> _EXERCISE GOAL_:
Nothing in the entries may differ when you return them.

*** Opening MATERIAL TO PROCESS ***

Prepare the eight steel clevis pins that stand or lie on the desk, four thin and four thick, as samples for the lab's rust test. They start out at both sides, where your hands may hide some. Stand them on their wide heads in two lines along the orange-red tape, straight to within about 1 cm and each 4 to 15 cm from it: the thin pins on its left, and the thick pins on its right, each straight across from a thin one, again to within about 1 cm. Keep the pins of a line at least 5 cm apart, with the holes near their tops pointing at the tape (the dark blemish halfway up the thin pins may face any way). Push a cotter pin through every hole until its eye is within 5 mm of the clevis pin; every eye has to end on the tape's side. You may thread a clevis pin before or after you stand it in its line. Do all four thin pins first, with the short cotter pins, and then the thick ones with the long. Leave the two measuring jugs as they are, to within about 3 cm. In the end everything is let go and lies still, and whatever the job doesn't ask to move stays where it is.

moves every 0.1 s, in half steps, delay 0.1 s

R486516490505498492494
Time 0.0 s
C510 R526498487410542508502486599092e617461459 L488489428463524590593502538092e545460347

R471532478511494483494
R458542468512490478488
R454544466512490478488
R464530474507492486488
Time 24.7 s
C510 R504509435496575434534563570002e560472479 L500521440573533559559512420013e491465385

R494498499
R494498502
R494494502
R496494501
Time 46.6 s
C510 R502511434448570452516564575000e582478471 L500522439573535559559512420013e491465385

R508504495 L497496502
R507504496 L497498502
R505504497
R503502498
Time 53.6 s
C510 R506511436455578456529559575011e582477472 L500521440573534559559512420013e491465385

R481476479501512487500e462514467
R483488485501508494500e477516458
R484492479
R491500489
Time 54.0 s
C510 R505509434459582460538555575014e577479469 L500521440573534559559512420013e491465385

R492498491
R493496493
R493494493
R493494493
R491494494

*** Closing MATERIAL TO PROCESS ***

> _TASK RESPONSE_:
Prepare the eight steel clevis pins that stand or lie on the desk, four thin and four thick, as samples for the lab's rust test. They start out at both sides, where your hands may hide some. Stand them on their wide heads in two lines along the orange-red tape, straight to within about 1 cm and each 4 to 15 cm from it: the thin pins on its left, and the thick pins on its right, each straight across from a thin one, again to within about 1 cm. Keep the pins of a line at least 5 cm apart, with the holes near their tops pointing at the tape (the dark blemish halfway up the thin pins may face any way). Push a cotter pin through every hole until its eye is within 5 mm of the clevis pin; every eye has to end on the tape's side. You may thread a clevis pin before or after you stand it in its line. Do all four thin pins first, with the short cotter pins, and then the thick ones with the long. Leave the two measuring jugs as they are, to within about 3 cm. In the end everything is let go and lies still, and whatever the job doesn't ask to move stays where it is.

moves every 0.1 s, in half steps, delay 0.1 s

R486516490505498492494
Time 0.0 s
C510 R526498487410542508502486599092e617461459 L488489428463524590593502538092e545460347

R471532478511494483494
R458542468512490478488
R454544466512490478488
R464530474507492486488
Time 24.7 s
C510 R504509435496575434534563570002e560472479 L500521440573533559559512420013e491465385

R494498499
R494498502
R494494502
R496494501
Time 46.6 s
C510 R502511434448570452516564575000e582478471 L500522439573535559559512420013e491465385

R508504495 L497496502
R507504496 L497498502
R505504497
R503502498
Time 53.6 s
C510 R506511436455578456529559575011e582477472 L500521440573534559559512420013e491465385

R481476479501512487500e462514467
R483488485501508494500e477516458
R484492479
R491500489
Time 54.0 s
C510 R505509434459582460538555575014e577479469 L500521440573534559559512420013e491465385

R492498491
R493496493
R493494493
R493494493
R491494494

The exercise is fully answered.